Twins in the doorway
faces for names,
masks cover meanings
sly and insane
with feelings for features
and pinpricks for eyes
the blindess that masquerades
the telling of lies;

--one runs up before you to show what she's found

but the other one will kill you if you don't turn around--

--the happiness stamped onto one's painted face

melts into derision as the other takes her place--

splitting persona,
a dichotomy of you,
now you're confused as to what you should do:
break through the window or call-in the crime?
the heart on the sleeve or a sly pantomime?
consider the prose or descend into rhyme?
slam down the phone or stay on the line?

you must decide if the decision is yours,
you have to choose if you've any recourse,
to madness that's mindless or passion with pain,
subordinate kindness or tears in the rain.
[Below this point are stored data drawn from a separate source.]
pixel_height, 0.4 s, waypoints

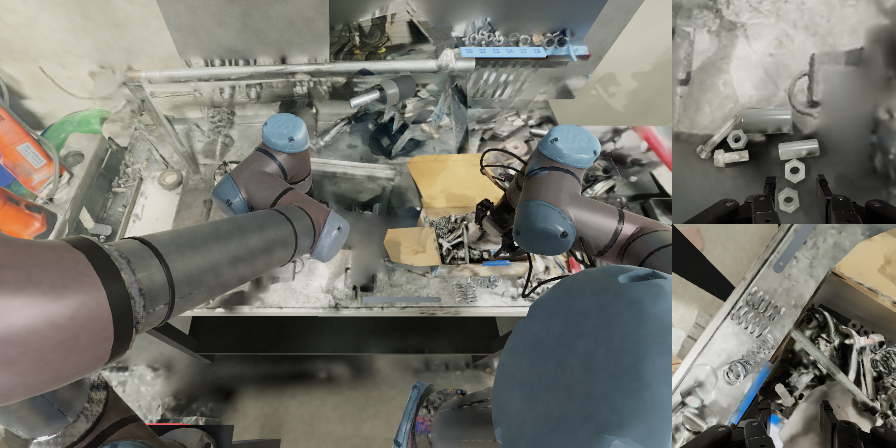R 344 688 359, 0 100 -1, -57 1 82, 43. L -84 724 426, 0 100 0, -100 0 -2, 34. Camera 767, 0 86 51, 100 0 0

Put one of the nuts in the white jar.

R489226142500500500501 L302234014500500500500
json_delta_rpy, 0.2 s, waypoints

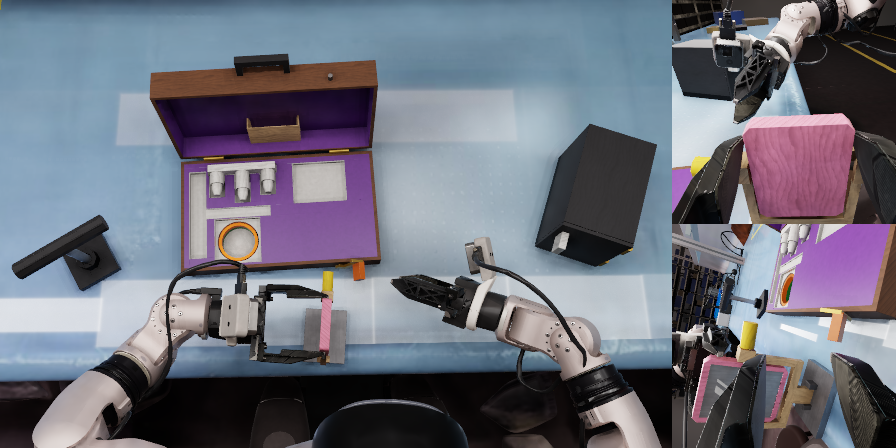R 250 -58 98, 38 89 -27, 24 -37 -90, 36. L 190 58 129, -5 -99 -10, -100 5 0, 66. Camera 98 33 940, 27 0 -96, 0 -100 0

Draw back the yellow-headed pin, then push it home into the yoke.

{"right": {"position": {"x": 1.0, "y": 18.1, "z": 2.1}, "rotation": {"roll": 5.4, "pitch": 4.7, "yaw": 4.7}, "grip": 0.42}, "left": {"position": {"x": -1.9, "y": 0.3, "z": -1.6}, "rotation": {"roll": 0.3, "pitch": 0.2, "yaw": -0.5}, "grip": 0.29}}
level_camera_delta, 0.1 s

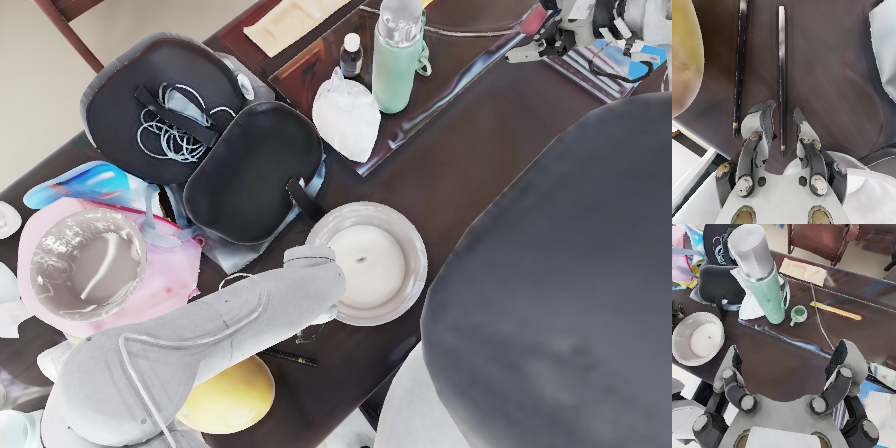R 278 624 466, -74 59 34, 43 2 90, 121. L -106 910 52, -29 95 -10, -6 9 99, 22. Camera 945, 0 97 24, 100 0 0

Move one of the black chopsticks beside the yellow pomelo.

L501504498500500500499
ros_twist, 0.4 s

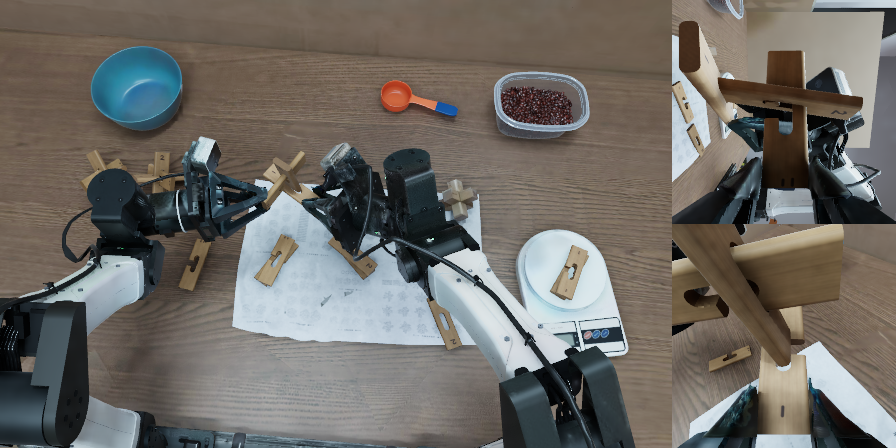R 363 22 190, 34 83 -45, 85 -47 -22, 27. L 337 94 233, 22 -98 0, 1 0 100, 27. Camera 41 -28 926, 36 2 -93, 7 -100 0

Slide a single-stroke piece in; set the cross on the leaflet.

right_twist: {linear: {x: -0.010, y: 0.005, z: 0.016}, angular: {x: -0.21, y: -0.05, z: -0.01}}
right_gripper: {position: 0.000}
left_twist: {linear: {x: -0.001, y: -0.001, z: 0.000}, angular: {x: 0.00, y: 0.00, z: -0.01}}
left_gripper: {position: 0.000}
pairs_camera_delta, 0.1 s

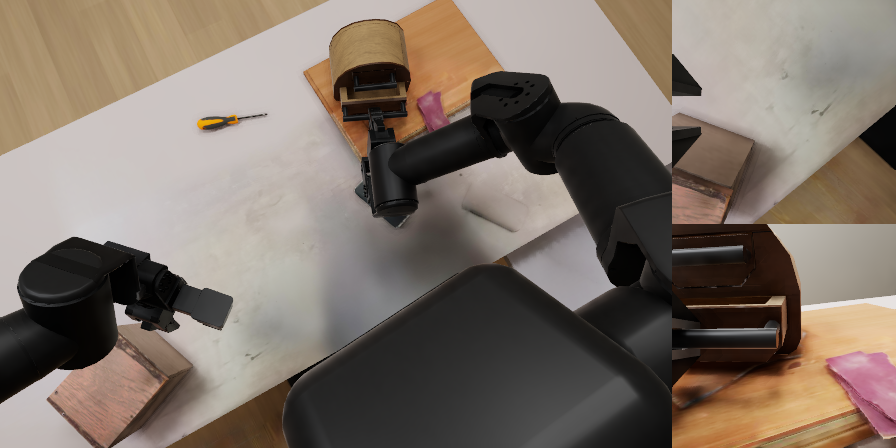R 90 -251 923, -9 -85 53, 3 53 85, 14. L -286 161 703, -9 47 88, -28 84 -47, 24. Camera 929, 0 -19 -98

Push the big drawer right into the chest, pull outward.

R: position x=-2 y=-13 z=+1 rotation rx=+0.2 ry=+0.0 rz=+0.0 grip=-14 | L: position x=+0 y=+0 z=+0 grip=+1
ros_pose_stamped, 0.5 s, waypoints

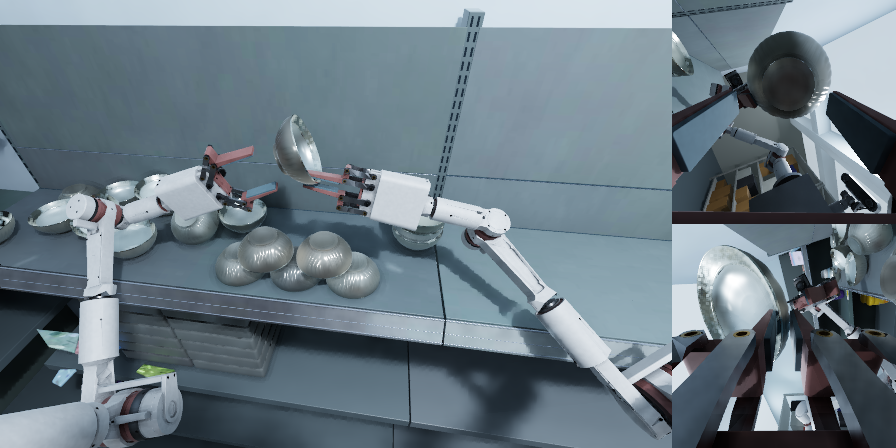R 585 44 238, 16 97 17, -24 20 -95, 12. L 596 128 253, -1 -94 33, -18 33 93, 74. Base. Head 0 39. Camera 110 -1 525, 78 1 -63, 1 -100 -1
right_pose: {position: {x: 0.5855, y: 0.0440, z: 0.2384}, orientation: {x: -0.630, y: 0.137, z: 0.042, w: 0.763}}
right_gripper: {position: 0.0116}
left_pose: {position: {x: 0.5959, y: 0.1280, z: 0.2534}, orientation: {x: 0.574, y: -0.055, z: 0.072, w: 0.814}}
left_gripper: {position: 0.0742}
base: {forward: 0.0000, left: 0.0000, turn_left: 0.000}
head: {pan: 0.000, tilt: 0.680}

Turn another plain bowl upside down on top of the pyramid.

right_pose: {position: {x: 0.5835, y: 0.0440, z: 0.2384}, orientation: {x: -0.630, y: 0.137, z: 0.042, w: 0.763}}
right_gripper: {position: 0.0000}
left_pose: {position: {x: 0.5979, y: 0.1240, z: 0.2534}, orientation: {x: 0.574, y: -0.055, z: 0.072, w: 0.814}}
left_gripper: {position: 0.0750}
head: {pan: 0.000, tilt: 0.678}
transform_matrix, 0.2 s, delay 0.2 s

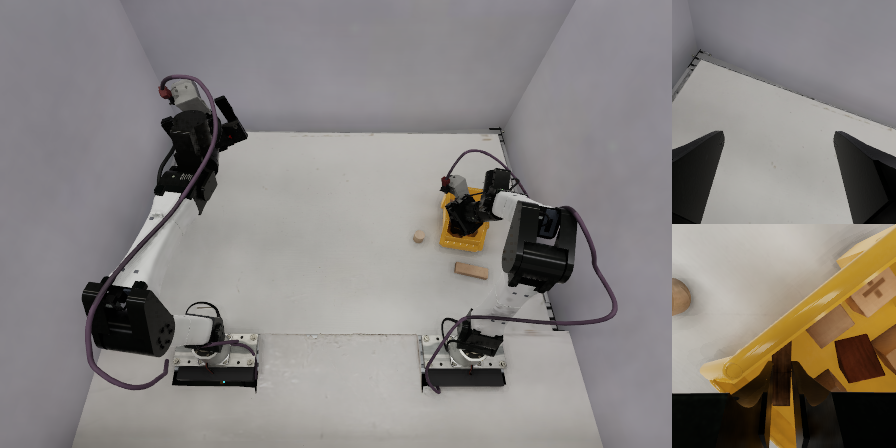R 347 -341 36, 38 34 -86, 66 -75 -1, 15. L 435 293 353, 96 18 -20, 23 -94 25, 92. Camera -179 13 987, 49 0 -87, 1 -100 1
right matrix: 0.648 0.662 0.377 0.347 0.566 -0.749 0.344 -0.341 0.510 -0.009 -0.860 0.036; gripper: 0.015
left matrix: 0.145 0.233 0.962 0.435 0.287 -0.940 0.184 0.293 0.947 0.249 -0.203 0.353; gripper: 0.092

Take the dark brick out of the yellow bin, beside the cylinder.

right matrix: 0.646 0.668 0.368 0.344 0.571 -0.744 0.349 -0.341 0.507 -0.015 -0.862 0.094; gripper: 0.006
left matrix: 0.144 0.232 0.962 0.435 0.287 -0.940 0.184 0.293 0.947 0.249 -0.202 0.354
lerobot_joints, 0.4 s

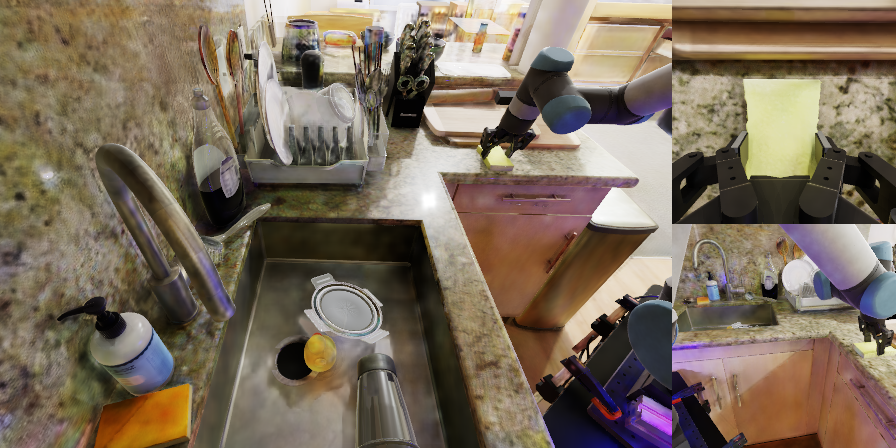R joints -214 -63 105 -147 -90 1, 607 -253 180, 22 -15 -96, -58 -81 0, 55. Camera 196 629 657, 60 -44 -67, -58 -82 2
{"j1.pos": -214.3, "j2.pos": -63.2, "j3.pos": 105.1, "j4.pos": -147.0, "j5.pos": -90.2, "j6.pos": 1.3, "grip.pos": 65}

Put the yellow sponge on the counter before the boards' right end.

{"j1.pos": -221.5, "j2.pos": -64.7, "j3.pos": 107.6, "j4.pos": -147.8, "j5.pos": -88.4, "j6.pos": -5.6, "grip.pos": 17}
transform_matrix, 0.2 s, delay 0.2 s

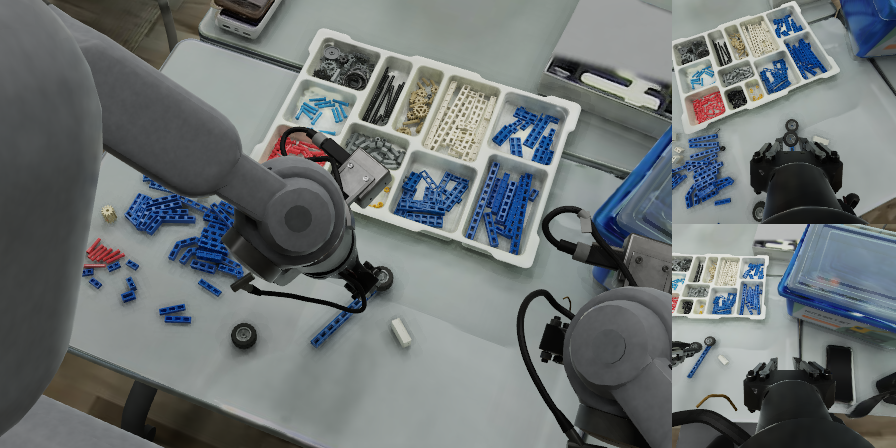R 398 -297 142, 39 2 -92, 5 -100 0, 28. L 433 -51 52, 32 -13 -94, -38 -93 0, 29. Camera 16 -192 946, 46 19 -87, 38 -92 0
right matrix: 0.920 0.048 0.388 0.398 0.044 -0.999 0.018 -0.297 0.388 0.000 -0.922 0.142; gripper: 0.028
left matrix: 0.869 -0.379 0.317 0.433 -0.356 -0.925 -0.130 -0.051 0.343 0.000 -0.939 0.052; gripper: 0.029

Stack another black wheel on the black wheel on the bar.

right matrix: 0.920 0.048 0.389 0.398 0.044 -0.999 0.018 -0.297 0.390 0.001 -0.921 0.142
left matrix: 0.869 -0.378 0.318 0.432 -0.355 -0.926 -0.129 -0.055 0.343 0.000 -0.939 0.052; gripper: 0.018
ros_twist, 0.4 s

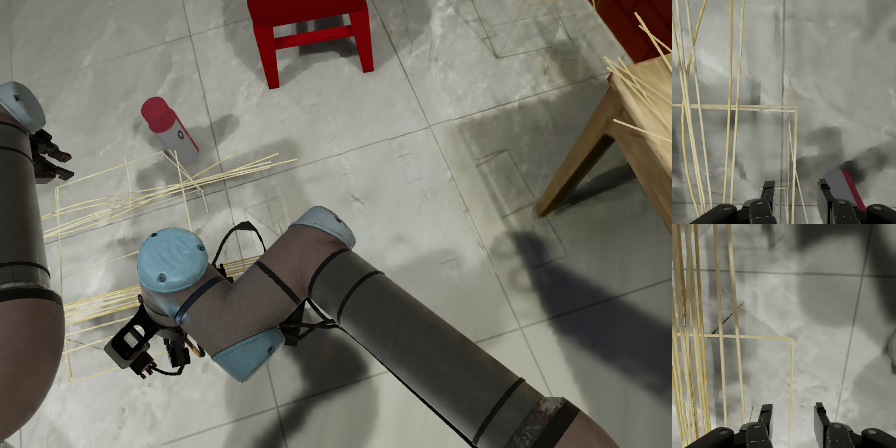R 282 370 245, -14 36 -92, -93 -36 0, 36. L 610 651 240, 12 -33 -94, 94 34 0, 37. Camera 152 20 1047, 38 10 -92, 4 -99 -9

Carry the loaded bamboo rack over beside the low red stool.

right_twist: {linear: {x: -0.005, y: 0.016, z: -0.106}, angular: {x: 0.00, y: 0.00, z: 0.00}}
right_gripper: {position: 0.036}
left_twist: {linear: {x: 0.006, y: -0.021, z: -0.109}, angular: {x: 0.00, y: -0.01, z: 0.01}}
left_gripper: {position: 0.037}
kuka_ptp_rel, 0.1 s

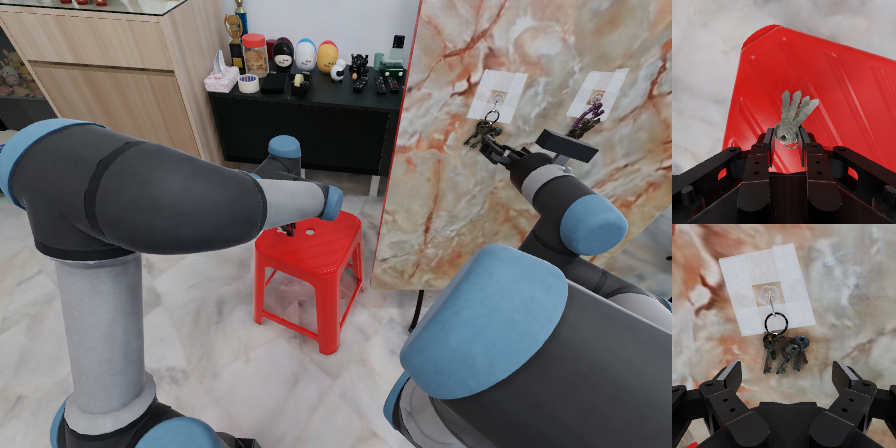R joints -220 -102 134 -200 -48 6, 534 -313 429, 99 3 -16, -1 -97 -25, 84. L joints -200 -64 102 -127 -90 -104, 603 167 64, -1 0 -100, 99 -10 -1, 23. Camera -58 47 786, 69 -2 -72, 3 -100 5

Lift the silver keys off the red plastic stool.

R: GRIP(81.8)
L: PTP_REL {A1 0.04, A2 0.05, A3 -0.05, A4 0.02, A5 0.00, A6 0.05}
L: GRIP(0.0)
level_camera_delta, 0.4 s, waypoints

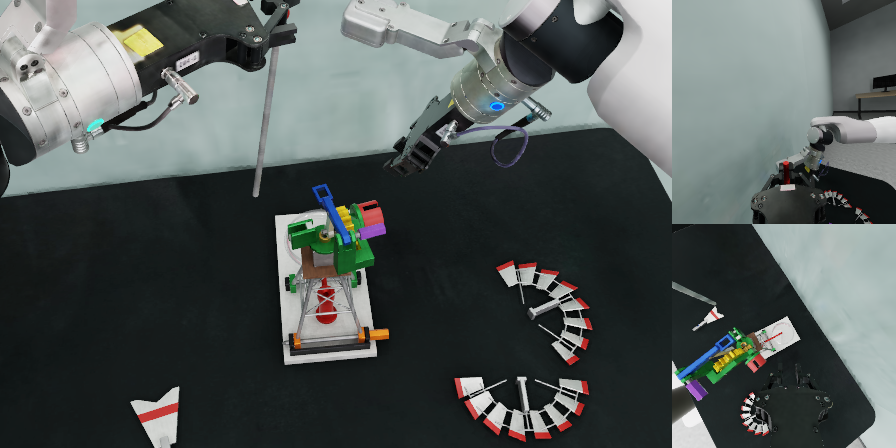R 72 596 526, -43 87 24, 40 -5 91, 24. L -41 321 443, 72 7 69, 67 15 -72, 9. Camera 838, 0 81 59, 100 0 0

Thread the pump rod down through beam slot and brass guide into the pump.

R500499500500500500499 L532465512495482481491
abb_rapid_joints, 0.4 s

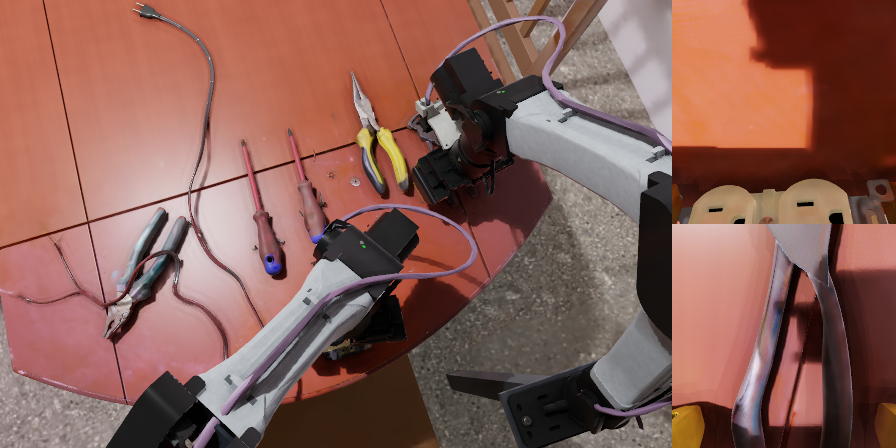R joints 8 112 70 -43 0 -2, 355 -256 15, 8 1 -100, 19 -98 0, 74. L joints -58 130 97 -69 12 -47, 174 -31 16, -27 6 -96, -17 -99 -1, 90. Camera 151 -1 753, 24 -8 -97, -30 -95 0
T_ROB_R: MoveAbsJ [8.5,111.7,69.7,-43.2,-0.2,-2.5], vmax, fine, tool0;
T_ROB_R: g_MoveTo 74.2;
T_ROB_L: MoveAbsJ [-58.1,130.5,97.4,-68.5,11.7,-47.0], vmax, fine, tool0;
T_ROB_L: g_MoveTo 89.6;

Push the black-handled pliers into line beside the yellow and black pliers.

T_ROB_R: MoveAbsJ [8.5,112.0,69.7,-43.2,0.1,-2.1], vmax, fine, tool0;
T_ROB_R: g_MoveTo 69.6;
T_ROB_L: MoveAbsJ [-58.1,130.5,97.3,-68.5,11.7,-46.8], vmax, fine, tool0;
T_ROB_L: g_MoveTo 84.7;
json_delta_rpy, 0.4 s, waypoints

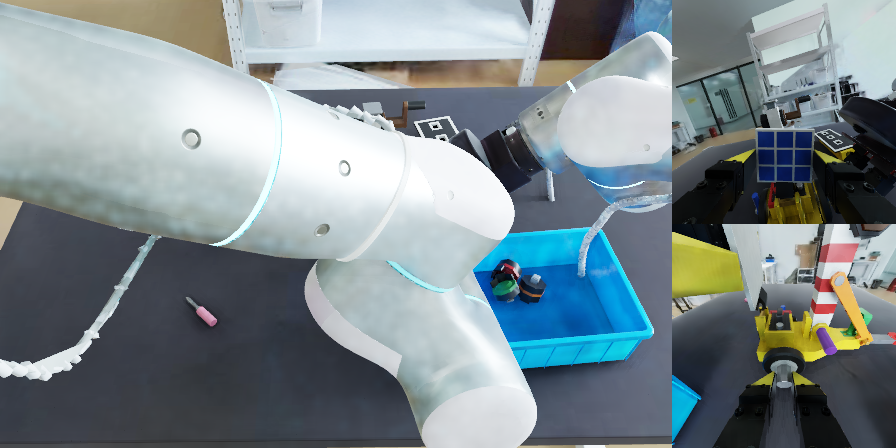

i cannot tell, i cannot say,
it isn't for me to get in your way,
to ask you to work or beg you to play,
or remind you of who you were yesterday,
you mold your thoughts and they harden like clay:

So just who will you be today?

E.F. Bensen, a late-19th-to-early-20th-century horror writer, wrote a short story called "How Fear Left the Gallery," about a pair of ghostly twins whose appearance in the doorway of a certain room in a certain house forebode hideous death. The twins had been murdered by their uncle, who had killed their father and married their mother for wealth.

Possibly the scariest thing in the classic horror movie,
The Shining. Those twins with blue dresses and blank faces who appear standing still in the long hallways and in the doorways of that house haunted me when I closed my eyes for a long time after watching that flick.